1958 (I) cada cual inaugurando proyectos

Creo que por ésta época, mamá seguía pintando cuadros para vender. Estoy casi seguro, porque recuerdo que de tanto en tanto ella (o papá, a veces) iba, entre otros lugares, a una zona que para mi formaba parte de otra galaxia: Chacarita (si es que a esas alturas de mi todavía extremadamente corta experiencia de vida, tenía alguna ínfima noción de la existencia de algo más por fuera del jardín de mi casa y la vereda).
No sé si era un negocio mayorista o minorista, lo que sí sé es que el viaje era (por lo que sabía o inutía) bastante largo.

Tal vez ese 1958 haya sido el inicio en el negocio de los tarros de cocina. Eran de lata (o latón, creo que se les llama ahora) y de varios tamaños. También de diferentes formas, según el uso al que estuvieran destinados. Había para guardar el pan, la harina, los fideos, el azúcar, la yerba y demás. También estaban las paneras, que eran más anchos que altos y tenían una compuertita curvada y que abría por la parte superior para poner o sacar el pan.
A papá le tocaba la parte de darle la pintura de base sobre la que, despuès, mamá le pintaba puntillosamente diferentes ramos o conjuntos de flores coloridas. Papá siempre tomó los trabajos (en esto de los tarros y en otras cosas que hicieron/hicimos en casa) que necesitaban hacerse con el "overall", es decir, aquellos que requerían un trabajo más mecánico y repetitivo. No porque no tuviera sus habilidades, sino porque (creo yo) prefería dejarle el protagonismo principal a mamá en estas cuestiones.
Primero se llevaba todos los tarros "vírgenes" hasta el fondo (lógicamente, tenía que acompañar el buen tiempo) y los apilaba según el órden en que los iba a ir pintando. Usaba un soplete que provocaba una nube de pintura a su alrededor, lo que le daba por momentos un aspecto fantasmagórico ante mis ojos tan nuevos. Se colocaba ropa ya descartada para el uso diario, una máscara para no aspirar la pintura y algo en la cabeza, que creo que era algo así como un birrete.
No nos dejaba acercar mucho para que no aspiráramos la suspensión y tampoco nos ensuciáramos. A medida que iba terminando las diferentes tandas de tarros, los llevaba a algún lugar donde se pudieran secar sin que se les pegara polvillo. A veces, si había viento, los llevaba al garage de la casa que era donde estaba montado el taller de pintura de mamá, porque todavía (y por unos cuantos años más) no tendríamos ningún auto para guardar allí.

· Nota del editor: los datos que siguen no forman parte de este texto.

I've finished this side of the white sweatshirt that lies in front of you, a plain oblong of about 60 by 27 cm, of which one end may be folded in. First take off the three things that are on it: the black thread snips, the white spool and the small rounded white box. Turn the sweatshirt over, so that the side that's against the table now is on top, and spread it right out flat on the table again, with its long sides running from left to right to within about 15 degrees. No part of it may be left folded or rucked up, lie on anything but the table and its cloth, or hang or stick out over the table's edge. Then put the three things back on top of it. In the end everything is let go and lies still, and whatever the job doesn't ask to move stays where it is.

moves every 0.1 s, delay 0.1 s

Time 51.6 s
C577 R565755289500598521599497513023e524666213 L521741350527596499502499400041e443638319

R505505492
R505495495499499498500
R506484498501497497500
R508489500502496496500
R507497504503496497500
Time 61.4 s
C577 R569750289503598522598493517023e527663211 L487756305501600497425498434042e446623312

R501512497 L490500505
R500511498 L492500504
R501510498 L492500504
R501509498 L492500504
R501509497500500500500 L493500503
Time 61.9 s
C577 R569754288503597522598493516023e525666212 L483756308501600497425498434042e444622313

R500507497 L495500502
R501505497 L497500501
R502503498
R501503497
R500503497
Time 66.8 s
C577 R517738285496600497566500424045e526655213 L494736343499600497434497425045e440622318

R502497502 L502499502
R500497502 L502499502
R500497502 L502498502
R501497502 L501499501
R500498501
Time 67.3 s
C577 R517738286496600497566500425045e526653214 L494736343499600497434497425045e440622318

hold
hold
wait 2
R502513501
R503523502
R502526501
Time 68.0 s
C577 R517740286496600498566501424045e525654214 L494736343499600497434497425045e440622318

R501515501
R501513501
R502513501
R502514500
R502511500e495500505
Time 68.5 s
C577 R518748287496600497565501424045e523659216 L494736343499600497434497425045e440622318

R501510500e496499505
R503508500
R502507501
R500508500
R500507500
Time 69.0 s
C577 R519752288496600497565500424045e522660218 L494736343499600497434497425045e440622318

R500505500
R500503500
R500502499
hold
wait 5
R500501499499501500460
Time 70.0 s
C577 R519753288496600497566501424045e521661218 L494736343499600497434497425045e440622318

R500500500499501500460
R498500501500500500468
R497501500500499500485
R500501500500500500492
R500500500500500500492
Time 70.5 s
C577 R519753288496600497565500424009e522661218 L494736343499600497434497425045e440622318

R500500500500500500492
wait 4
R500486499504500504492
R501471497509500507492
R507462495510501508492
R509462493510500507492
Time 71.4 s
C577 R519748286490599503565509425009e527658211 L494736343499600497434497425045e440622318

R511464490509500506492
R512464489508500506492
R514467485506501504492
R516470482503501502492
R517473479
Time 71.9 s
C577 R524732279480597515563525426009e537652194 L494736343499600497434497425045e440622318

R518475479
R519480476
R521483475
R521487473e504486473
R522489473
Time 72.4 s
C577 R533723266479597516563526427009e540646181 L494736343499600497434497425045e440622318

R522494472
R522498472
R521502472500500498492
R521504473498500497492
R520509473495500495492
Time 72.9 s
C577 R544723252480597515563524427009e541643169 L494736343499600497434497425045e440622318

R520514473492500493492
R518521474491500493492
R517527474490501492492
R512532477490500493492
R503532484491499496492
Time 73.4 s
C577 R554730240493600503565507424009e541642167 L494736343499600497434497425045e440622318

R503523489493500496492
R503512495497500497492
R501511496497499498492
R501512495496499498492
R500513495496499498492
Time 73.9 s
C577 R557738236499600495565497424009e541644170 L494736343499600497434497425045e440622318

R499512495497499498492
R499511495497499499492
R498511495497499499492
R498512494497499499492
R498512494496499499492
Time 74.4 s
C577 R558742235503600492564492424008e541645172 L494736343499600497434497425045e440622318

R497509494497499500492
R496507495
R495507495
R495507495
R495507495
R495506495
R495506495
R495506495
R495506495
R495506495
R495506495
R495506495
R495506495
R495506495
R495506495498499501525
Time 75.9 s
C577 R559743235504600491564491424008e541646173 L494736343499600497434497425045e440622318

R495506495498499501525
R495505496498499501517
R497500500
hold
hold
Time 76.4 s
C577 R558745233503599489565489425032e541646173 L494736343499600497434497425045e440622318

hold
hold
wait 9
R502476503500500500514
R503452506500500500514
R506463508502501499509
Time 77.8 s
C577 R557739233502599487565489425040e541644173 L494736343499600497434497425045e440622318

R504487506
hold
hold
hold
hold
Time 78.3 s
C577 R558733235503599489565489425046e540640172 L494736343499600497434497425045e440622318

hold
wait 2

Ya secos, todos esas pilas de tarros pasaban a las manos de mamá. (creo que por esos tiempos todavía trabajaba ella sola. Despuès vinieron un par de chicas que la ayudaban. Me acuerdo de Susana, que fue la que estuvo más tiempo. De la otra, de cabello más bien rubio... o castaño muy claro, no me acuerdo el nombre).
Tenía una gran habilidad para componer los arreglos florales, con mucho colorido y gracia. Terminaba su trabajo escribiéndole con el mismo pincel el rubro al que estaba destinado ese tarro. Como dije: pan, harina, azúcar, etc.

1 comentario:

Elisabet Cincotta dijo...

Qué lindo poder leer aquello que la memoria atrapa.
Estas historias reales somos cada uno de nosotros.
Me gusto leerte. Además ya veo desde donde viene lo artístico de ambos hermanos.